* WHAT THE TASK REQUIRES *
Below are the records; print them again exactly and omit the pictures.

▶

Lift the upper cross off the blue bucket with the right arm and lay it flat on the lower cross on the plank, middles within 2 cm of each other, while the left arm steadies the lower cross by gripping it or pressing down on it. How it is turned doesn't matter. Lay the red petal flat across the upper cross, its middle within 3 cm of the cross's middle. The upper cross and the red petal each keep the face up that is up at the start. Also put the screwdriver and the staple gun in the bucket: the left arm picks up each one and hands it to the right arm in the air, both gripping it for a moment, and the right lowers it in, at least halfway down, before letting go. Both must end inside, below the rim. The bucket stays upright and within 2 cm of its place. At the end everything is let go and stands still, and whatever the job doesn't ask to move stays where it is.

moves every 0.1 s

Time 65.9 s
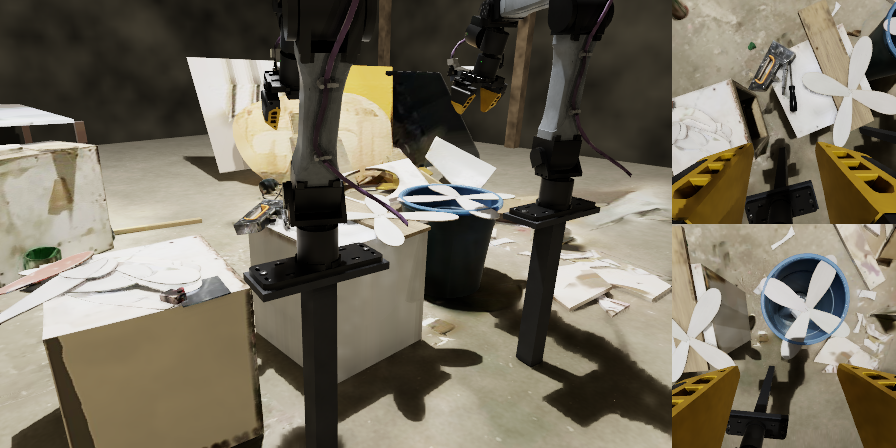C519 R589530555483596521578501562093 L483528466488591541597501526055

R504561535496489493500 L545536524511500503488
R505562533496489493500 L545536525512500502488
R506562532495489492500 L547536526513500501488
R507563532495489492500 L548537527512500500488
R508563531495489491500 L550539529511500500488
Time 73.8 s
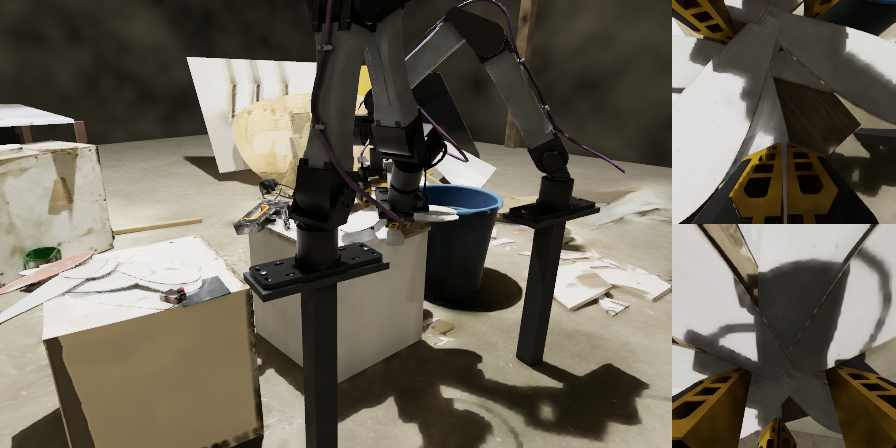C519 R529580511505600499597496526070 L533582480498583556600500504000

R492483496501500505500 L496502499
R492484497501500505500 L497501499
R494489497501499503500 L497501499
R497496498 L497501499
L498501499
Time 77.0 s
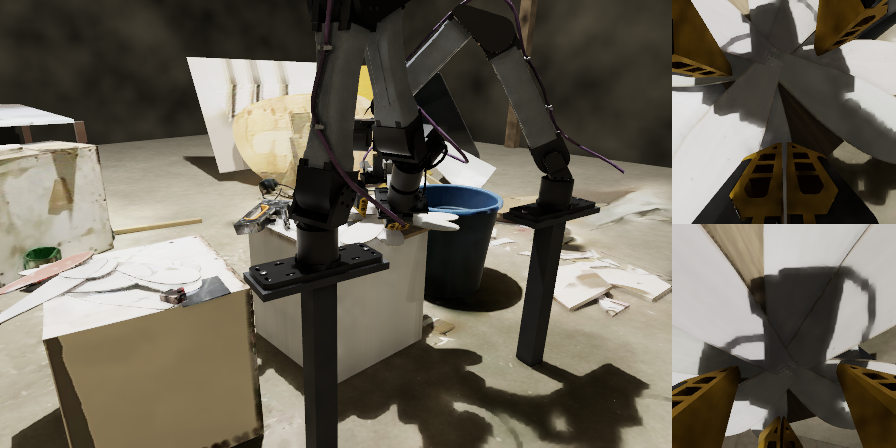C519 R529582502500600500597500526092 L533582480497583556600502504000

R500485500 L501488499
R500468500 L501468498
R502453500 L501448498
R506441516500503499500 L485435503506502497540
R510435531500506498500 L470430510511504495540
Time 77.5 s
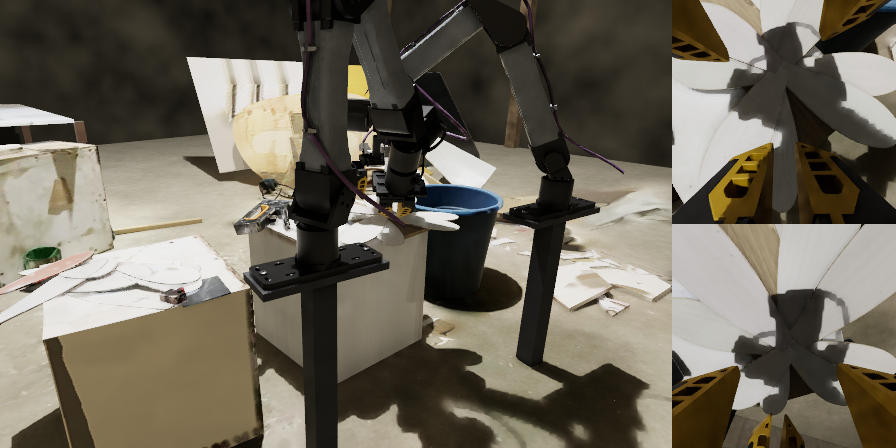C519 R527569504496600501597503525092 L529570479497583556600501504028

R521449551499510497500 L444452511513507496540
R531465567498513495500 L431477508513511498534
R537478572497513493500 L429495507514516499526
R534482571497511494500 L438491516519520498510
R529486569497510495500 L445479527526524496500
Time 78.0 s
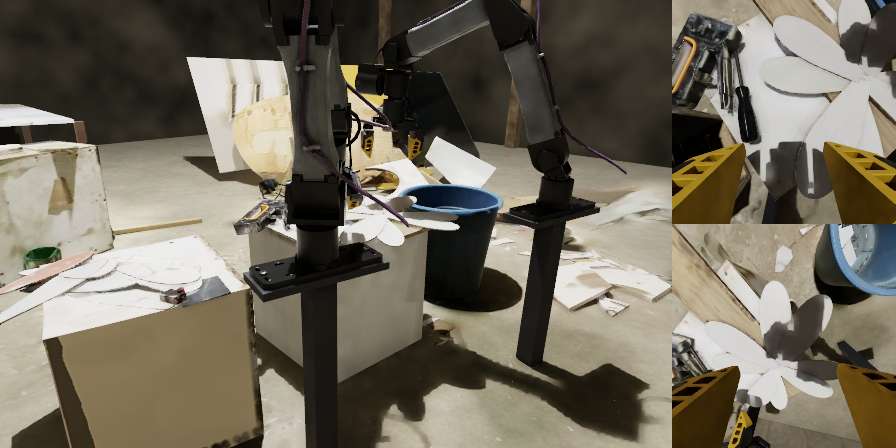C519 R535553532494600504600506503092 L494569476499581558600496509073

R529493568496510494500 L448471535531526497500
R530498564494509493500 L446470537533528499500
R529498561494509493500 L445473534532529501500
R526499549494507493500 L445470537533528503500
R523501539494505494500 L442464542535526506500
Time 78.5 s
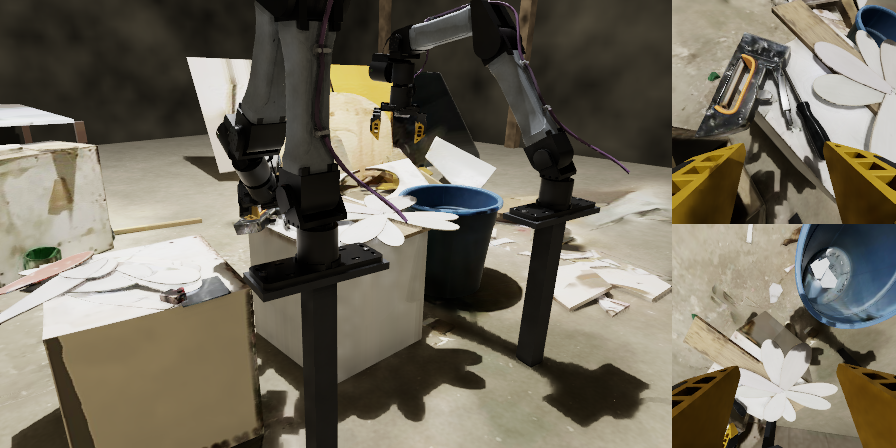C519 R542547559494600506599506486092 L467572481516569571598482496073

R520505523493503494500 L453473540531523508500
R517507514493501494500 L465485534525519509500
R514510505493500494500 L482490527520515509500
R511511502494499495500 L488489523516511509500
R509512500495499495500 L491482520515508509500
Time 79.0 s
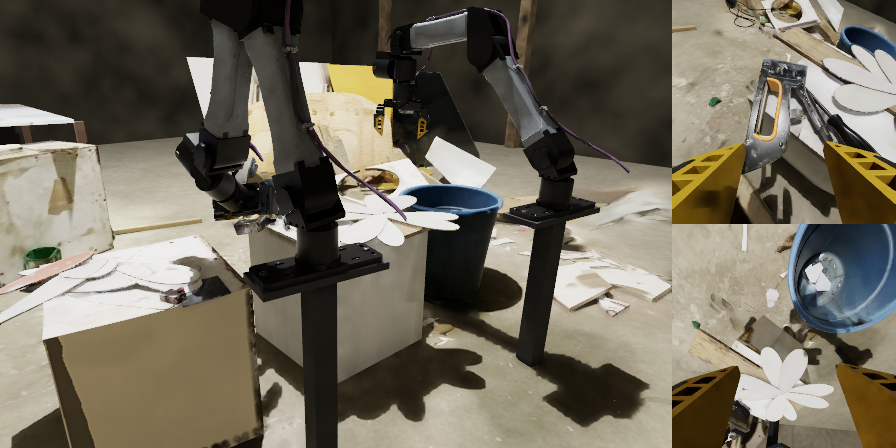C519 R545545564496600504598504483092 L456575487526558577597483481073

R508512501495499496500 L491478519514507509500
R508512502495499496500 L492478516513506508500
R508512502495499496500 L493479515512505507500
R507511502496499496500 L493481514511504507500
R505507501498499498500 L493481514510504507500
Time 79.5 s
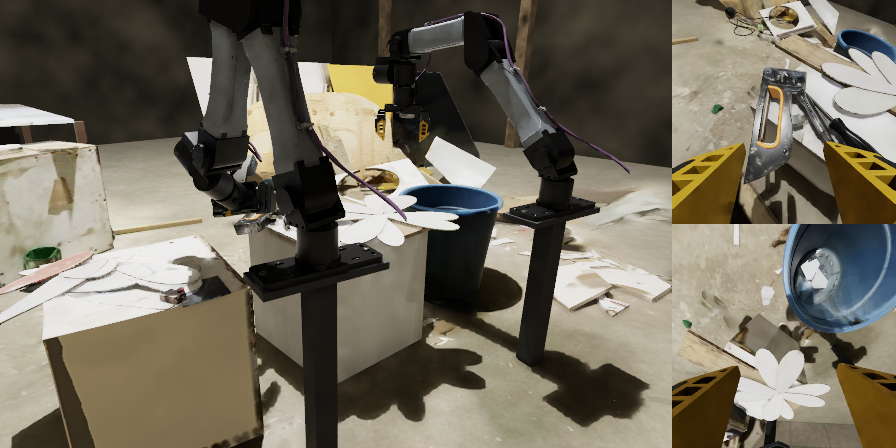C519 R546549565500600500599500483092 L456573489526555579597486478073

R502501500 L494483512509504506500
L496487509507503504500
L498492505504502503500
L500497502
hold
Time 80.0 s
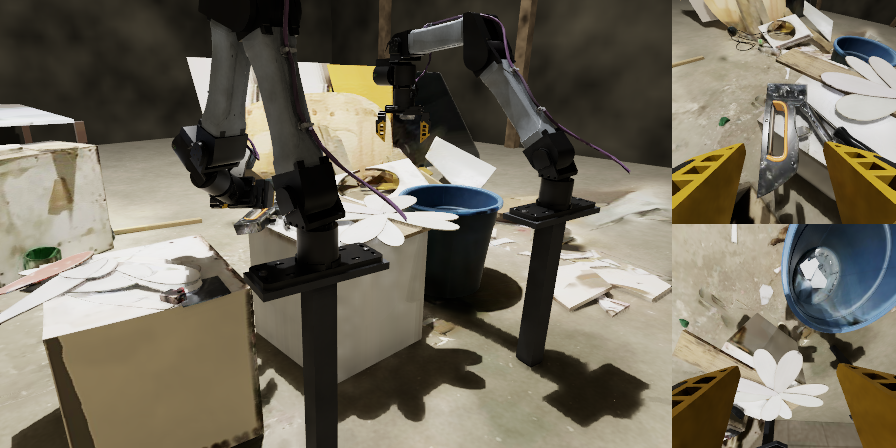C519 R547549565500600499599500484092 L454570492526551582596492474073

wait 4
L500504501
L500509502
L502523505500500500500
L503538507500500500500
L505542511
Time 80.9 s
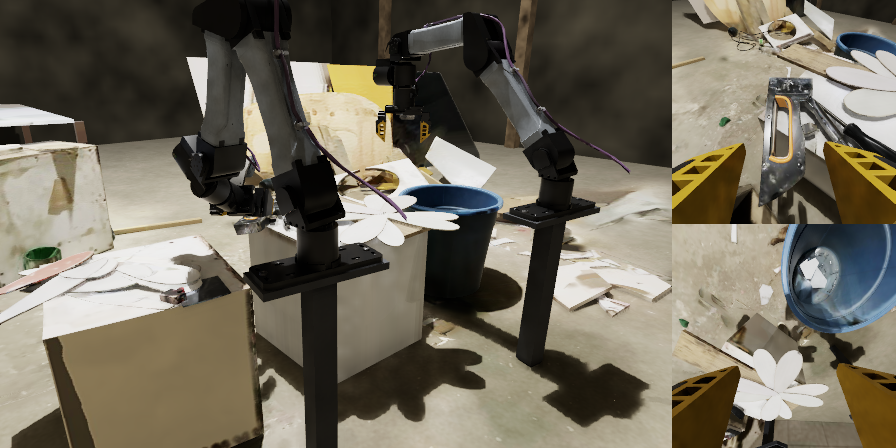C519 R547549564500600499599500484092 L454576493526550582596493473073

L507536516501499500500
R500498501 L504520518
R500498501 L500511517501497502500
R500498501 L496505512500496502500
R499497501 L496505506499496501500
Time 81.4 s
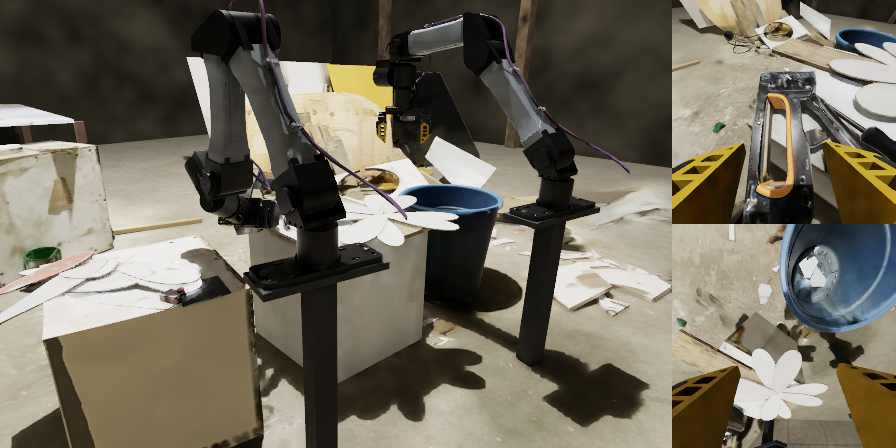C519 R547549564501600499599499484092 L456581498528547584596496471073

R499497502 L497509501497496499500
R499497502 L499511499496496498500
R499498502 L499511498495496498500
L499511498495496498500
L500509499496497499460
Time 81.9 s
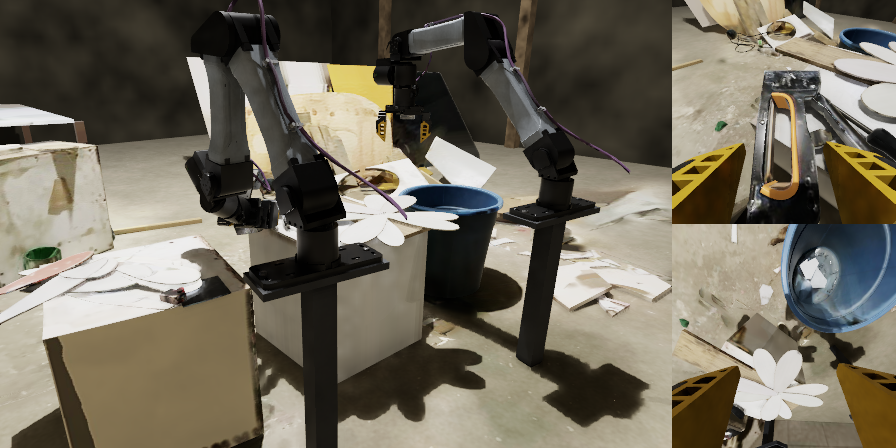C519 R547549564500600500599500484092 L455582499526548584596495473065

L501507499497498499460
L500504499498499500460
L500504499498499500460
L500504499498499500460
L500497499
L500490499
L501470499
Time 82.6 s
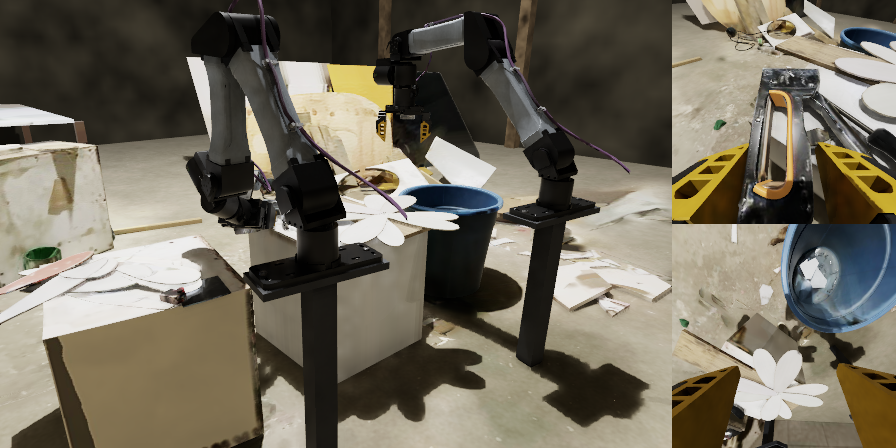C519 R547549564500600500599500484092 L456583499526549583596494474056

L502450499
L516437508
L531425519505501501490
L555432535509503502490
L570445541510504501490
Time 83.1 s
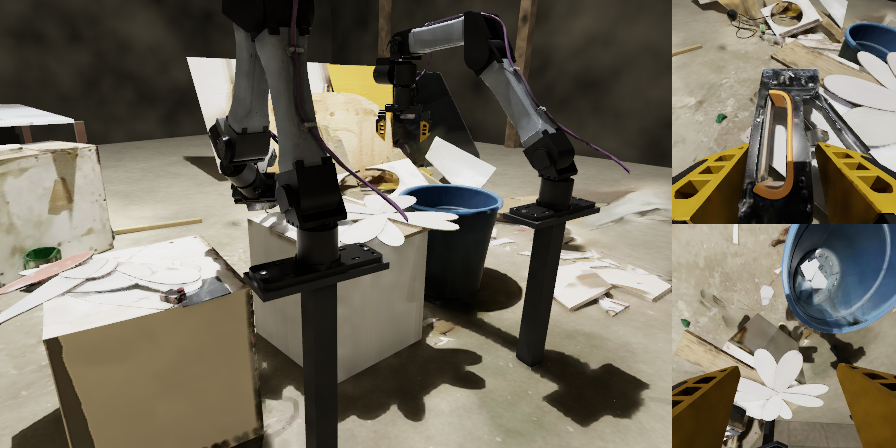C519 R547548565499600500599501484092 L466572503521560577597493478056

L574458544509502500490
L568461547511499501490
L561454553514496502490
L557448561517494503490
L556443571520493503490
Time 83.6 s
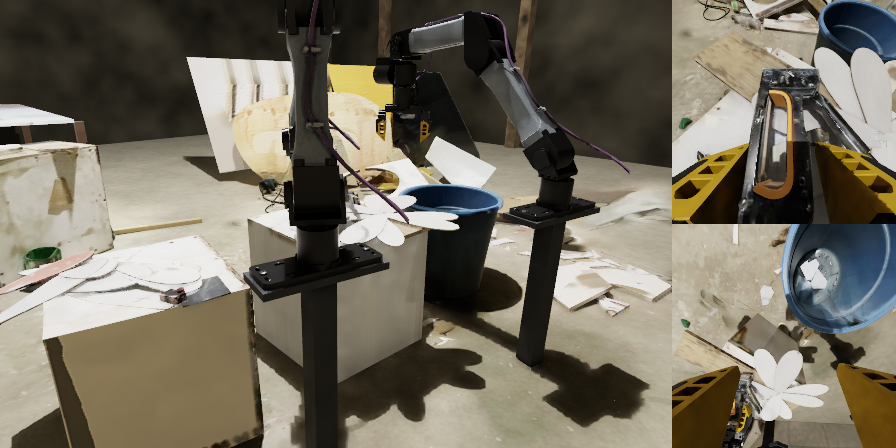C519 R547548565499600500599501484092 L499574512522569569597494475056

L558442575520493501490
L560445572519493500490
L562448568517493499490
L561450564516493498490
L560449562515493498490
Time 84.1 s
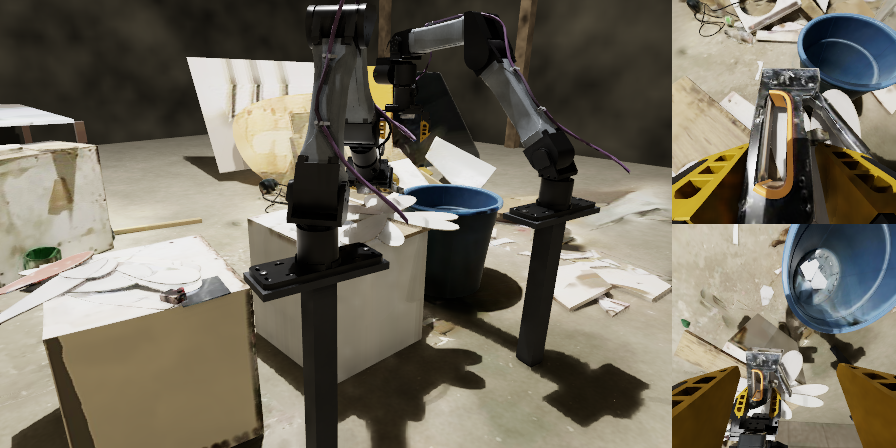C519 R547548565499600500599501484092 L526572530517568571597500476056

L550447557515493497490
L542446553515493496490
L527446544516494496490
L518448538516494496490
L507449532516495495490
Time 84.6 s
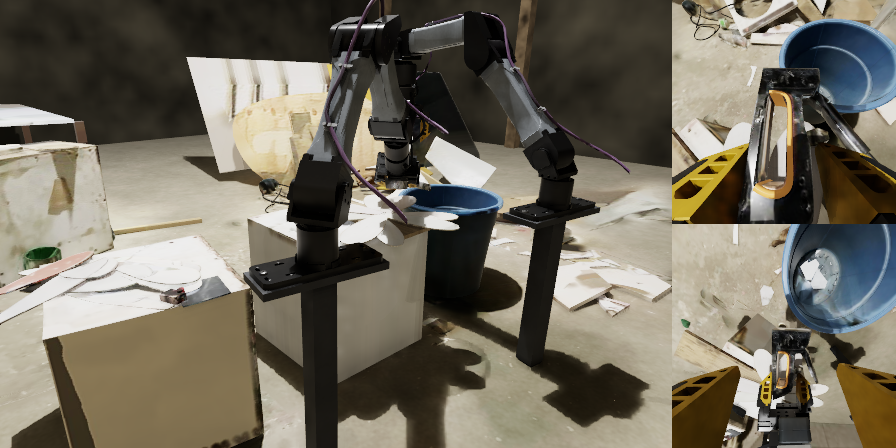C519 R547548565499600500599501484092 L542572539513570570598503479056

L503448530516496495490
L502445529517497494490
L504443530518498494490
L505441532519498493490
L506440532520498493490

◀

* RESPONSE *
Lift the upper cross off the blue bucket with the right arm and lay it flat on the lower cross on the plank, middles within 2 cm of each other, while the left arm steadies the lower cross by gripping it or pressing down on it. How it is turned doesn't matter. Lay the red petal flat across the upper cross, its middle within 3 cm of the cross's middle. The upper cross and the red petal each keep the face up that is up at the start. Also put the screwdriver and the staple gun in the bucket: the left arm picks up each one and hands it to the right arm in the air, both gripping it for a moment, and the right lowers it in, at least halfway down, before letting go. Both must end inside, below the rim. The bucket stays upright and within 2 cm of its place. At the end everything is let go and stands still, and whatever the job doesn't ask to move stays where it is.

moves every 0.1 s

Time 65.9 s
C519 R589530555483596521578501562093 L483528466488591541597501526055

R504561535496489493500 L545536524511500503488
R505562533496489493500 L545536525512500502488
R506562532495489492500 L547536526513500501488
R507563532495489492500 L548537527512500500488
R508563531495489491500 L550539529511500500488
Time 73.8 s
C519 R529580511505600499597496526070 L533582480498583556600500504000

R492483496501500505500 L496502499
R492484497501500505500 L497501499
R494489497501499503500 L497501499
R497496498 L497501499
L498501499
Time 77.0 s
C519 R529582502500600500597500526092 L533582480497583556600502504000

R500485500 L501488499
R500468500 L501468498
R502453500 L501448498
R506441516500503499500 L485435503506502497540
R510435531500506498500 L470430510511504495540
Time 77.5 s
C519 R527569504496600501597503525092 L529570479497583556600501504028

R521449551499510497500 L444452511513507496540
R531465567498513495500 L431477508513511498534
R537478572497513493500 L429495507514516499526
R534482571497511494500 L438491516519520498510
R529486569497510495500 L445479527526524496500
Time 78.0 s
C519 R535553532494600504600506503092 L494569476499581558600496509073

R529493568496510494500 L448471535531526497500
R530498564494509493500 L446470537533528499500
R529498561494509493500 L445473534532529501500
R526499549494507493500 L445470537533528503500
R523501539494505494500 L442464542535526506500
Time 78.5 s
C519 R542547559494600506599506486092 L467572481516569571598482496073

R520505523493503494500 L453473540531523508500
R517507514493501494500 L465485534525519509500
R514510505493500494500 L482490527520515509500
R511511502494499495500 L488489523516511509500
R509512500495499495500 L491482520515508509500
Time 79.0 s
C519 R545545564496600504598504483092 L456575487526558577597483481073

R508512501495499496500 L491478519514507509500
R508512502495499496500 L492478516513506508500
R508512502495499496500 L493479515512505507500
R507511502496499496500 L493481514511504507500
R505507501498499498500 L493481514510504507500
Time 79.5 s
C519 R546549565500600500599500483092 L456573489526555579597486478073

R502501500 L494483512509504506500
L496487509507503504500
L498492505504502503500
L500497502
hold
Time 80.0 s
C519 R547549565500600499599500484092 L454570492526551582596492474073

wait 4
L500504501
L500509502
L502523505500500500500
L503538507500500500500
L505542511
Time 80.9 s
C519 R547549564500600499599500484092 L454576493526550582596493473073

L507536516501499500500
R500498501 L504520518
R500498501 L500511517501497502500
R500498501 L496505512500496502500
R499497501 L496505506499496501500
Time 81.4 s
C519 R547549564501600499599499484092 L456581498528547584596496471073

R499497502 L497509501497496499500
R499497502 L499511499496496498500
R499498502 L499511498495496498500
L499511498495496498500
L500509499496497499460
Time 81.9 s
C519 R547549564500600500599500484092 L455582499526548584596495473065

L501507499497498499460
L500504499498499500460
L500504499498499500460
L500504499498499500460
L500497499
L500490499
L501470499
Time 82.6 s
C519 R547549564500600500599500484092 L456583499526549583596494474056

L502450499
L516437508
L531425519505501501490
L555432535509503502490
L570445541510504501490
Time 83.1 s
C519 R547548565499600500599501484092 L466572503521560577597493478056

L574458544509502500490
L568461547511499501490
L561454553514496502490
L557448561517494503490
L556443571520493503490
Time 83.6 s
C519 R547548565499600500599501484092 L499574512522569569597494475056

L558442575520493501490
L560445572519493500490
L562448568517493499490
L561450564516493498490
L560449562515493498490
Time 84.1 s
C519 R547548565499600500599501484092 L526572530517568571597500476056

L550447557515493497490
L542446553515493496490
L527446544516494496490
L518448538516494496490
L507449532516495495490
Time 84.6 s
C519 R547548565499600500599501484092 L542572539513570570598503479056

L503448530516496495490
L502445529517497494490
L504443530518498494490
L505441532519498493490
L506440532520498493490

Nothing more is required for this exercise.